As described above, since the portion where the recording in area 2 shown in FIG. 6 may be thinned is recorded in a wide pulse, the recording density unevenness at the initial stage of recording is reduced.

Here, the number of times of control is n, m, and the number of pulses is X.

However, in this example, the values shown in Table 1 were used as appropriate based on the experimental results.

Table 1 This solves the problem of a decrease in the density of the recorded image at the start of each row of recording, but similar results can be obtained by controlling the voltage applied to an electro-thermal conversion element such as a heating resistor instead of during the pulse.

Furthermore, although the control numbers n and m are the number of pulses in the previous embodiment, they may be a time corresponding to the number of pulses.

In addition, this embodiment does not require a complicated I control circuit, so it can be easily implemented.

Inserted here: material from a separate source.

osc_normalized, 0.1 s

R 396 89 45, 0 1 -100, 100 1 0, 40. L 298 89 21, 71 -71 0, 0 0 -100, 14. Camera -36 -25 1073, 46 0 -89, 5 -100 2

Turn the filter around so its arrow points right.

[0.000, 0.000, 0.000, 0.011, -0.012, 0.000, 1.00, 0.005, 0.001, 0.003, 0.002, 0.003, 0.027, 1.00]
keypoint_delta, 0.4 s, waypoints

In the embodiment described above, X during the pulse was constant during the control number n, but if X is made variable as a function of n, more uniform density control becomes possible. For example, the maximum value may be set during the pulse when n-n, and as n decreases, the value during the pulse may be decreased so that when n=0, the value during the pulse becomes y.

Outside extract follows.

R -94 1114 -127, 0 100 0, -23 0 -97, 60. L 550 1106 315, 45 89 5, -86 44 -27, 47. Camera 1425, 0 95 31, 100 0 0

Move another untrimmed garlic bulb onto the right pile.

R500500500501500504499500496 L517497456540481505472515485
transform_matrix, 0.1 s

Further, in the above-described embodiment, during the pulse, @+1 = q [Effects of the Invention] As is clear from the above explanation, according to the present invention, during a predetermined period at the beginning of recording after no recording is performed for a predetermined period, Electricity
The power of the pulse applied to the heat conversion element is increased, and the diameter of the recording dot is increased.

As a result, the decrease in recorded image density at the initial stage of recording was improved and density unevenness was reduced.

[Brief explanation of the drawing]

FIG. 1 is a block diagram of an inkjet recording apparatus according to an embodiment of the present invention, FIG. 2 is a flowchart of processing according to an embodiment of the present invention, and FIG. 3 is a line showing the relationship between applied pulse width and recording density. Figure 4 is a diagram showing changes in dot diameter due to recording, Figure 5 is a conceptual diagram of area factors due to differences in dot diameter, and Figure 6 is a top view of a sample recorded by a conventional apparatus. IA-10... Recording area, 2... Area with low recording density, lOΔ... Pulse width control circuit, 10B... Data presence/absence detection circuit. /′. 5':c Rusu width at Sumikano → Thick Figure 3 Figure 4

Claims (1)

[Scope of Claims] 1) A recording head that ejects ink and records on a recording surface by applying electric pulses to an electro-thermal conversion element in accordance with recording data; A recording non-period detection means for detecting that a predetermined number of electric pulses are not input; and a pulse power control means for changing the power in the predetermined number of electric pulses when the recording non-period detection means detects the non-recording period. Inkjet recording device. 2) A recording head that discharges ink and records on a recording surface by applying electric pulses to an electro-thermal conversion element according to recording data, and a non-recording period that detects that the recording data is not input for a predetermined period of time. An inkjet recording apparatus comprising: a detection means; and a pulse power control means for changing the power of the electric pulse for a predetermined time when the recording non-period detection means makes the detection. 3) The inkjet recording apparatus according to claim 1 or 2, wherein the change in the electric power involves changing the pulse width. 4) The inkjet recording apparatus according to claim 1 or 2, wherein the change in the electric power is performed by changing a pulse voltage.